No se oye nada desde la casa de Santa Engracia. No hay ruido, mira por la ventana y trata de ver los movimientos de las calles. Tiene que salir a averiguar, tiene que saber qué hacer. Su amiga Mercedes ha llegado casi de noche y le ha dicho que Pepe Suárez está desaparecido. En realidad ha venido para decirle que se va, que sale para Valencia o Alicante y que se vaya con ella. «Ven conmigo, Manoli. Esto va a ser una ratonera. Ven conmigo. Dicen que están llegando barcos ingleses y franceses y que podremos salir. Y luego ya veremos. Vámonos, yo me voy de madrugada, tenemos un furgón grande que nos espera en el Puente de Vallecas. Los muchachos están todos yendo para allá. Hay que salir, niña. Vente conmigo».

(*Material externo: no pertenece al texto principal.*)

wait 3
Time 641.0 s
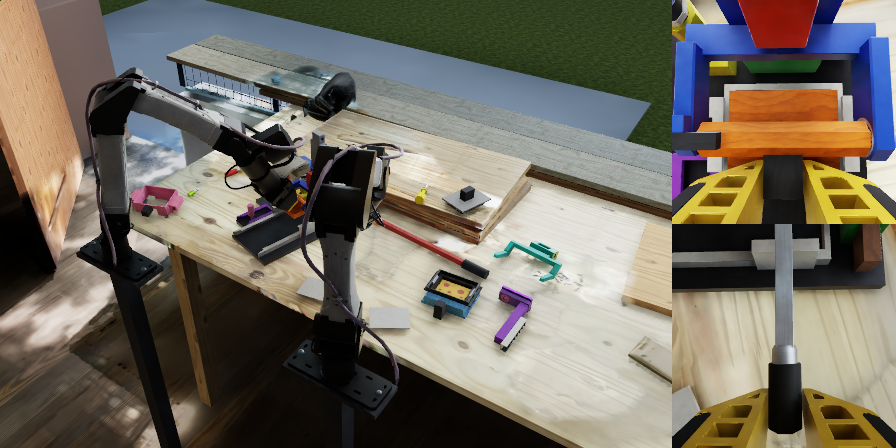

—Es demasiado tarde, Mercedes. Ya están aquí, están entrando, ya están en el Clínico, mañana estará esto plagado con la guardia mora. Hay que pensar en resistir aquí. Nos cogerán como a tontas en la carretera de Valencia, antes de que lleguemos a Arganda. Yo me quedo, aquí está mi gente. No sé…
Sentada en la cama, piensa en si se arrepentirá o no. No sabe aún que se pasará la vida pensando esto. Optando y dudando. Optar será el futuro, hasta el final. Será su gran herencia, su principal patrimonio, su bagaje fundamental. Pero aún no lo sabe, le faltan unas semanas para cumplir diecinueve años, y cuando repasa los últimos días le parece que algo se ha metido en su vida como una turbina, dándole energía al mecanismo, una energía incontrolable, una fuerza que la arrastra, que no controla. Como durante toda la guerra, pero la guerra se ha acabado. Se ha acabado y la ha perdido. ¿Se ha acabado?
Es sábado. Primero de abril de 1939. La ciudad está tomada, llena de banderas monárquicas y de gente en las calles que parecen celebrar. Lo observa desde la ventana de la cocina de la casa de su prima Angelines. Cree que allí escondida va a poder pasar de largo. Arrebujada en la silla, destemplada aunque no hace frío, mira por el único espacio del piso interior que asoma a la calle, por encima del cine de verano de Luchana. Mira gente lejos, y escucha en su cabeza los distintos consejos, cada sugerencia, cada mirada muda. «Quédate aquí, nadie va a venir a buscarte aquí, irían a tu casa». «Vete de aquí, vete hacia algún pueblo, cerca de Madrid y te iremos diciendo cómo trascurre todo. No paran de coger gente desde el día 28 cuando entraron, y todo el mundo dice que los matan, que los pasean, que los desaparecen». «¿Por qué no te vas al norte, al pueblo, a Carranza? Allí podrías estar segura». «Si todos se van, ¿cómo vamos a resistir? No podemos conformarnos».